Mad Money review, Mad Money DVD review
Starring
Diane Keaton, Queen Latifah, Katie Holmes, Ted Danson, Roger Cross, Adam Rothenberg, Stephen Root
Director
Callie Khouri
Mad Money

Reviewed by David Medsker

()

B

y all rights, “Mad Money” should be an unholy mess. For starters, look no further than the casting. Diane Keaton, Katie Holmes and Queen Latifah in a movie? And not just any movie, but a comedy about three women who rob the Federal Reserve? No, no, and hell to the no. But “Mad Money,” in spite of itself, manages to be occasionally bearable. That may not sound like an endorsement, but that is as flattering a comment they’re gonna get, and it is arguably more flattering than the movie deserves.

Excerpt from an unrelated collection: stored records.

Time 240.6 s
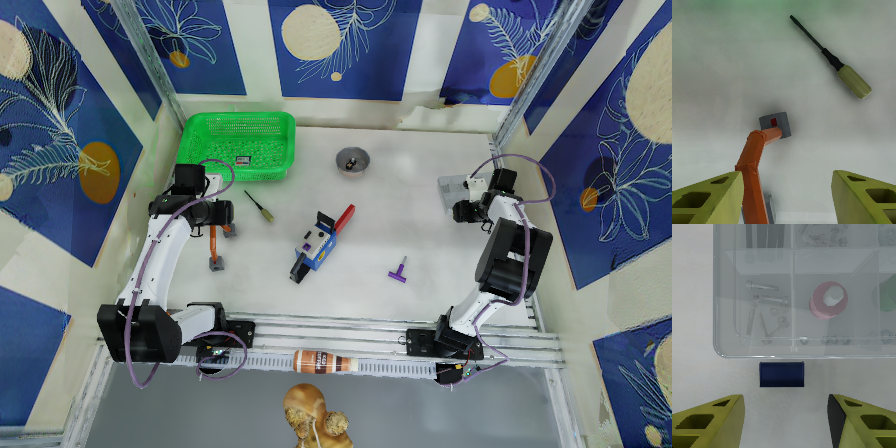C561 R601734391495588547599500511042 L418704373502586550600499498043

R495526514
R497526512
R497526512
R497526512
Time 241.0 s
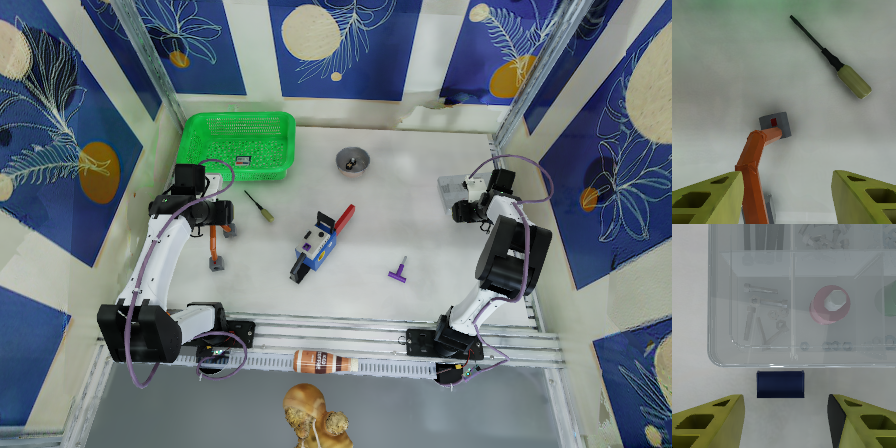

Diane Keaton is Bridget, a kept woman who’s forced to look for a job when her breadwinning husband (Ted Danson) is downsized and their debt threatens to destroy their lavish lifestyle. Bridget has no real marketable skills, and winds up with a job as a janitor for the Kansas City Federal Reserve. As she watches Nina (Queen Latifah), whose job is to destroy the bills that the Fed takes out of circulation, she devises a plan to skim from the till before the money is destroyed. For her plan to work, though, she needs a “cart girl,” in this case the trailer park space case Jackie (Katie Holmes), to help them. The plan, amazingly, works, but problems arise when Bridget wants to keep stealing while Nina, a single mom, fears getting caught and losing custody of her kids. Nina’s fears are compounded when security guard Barry (Roger Cross) catches on to their scheme.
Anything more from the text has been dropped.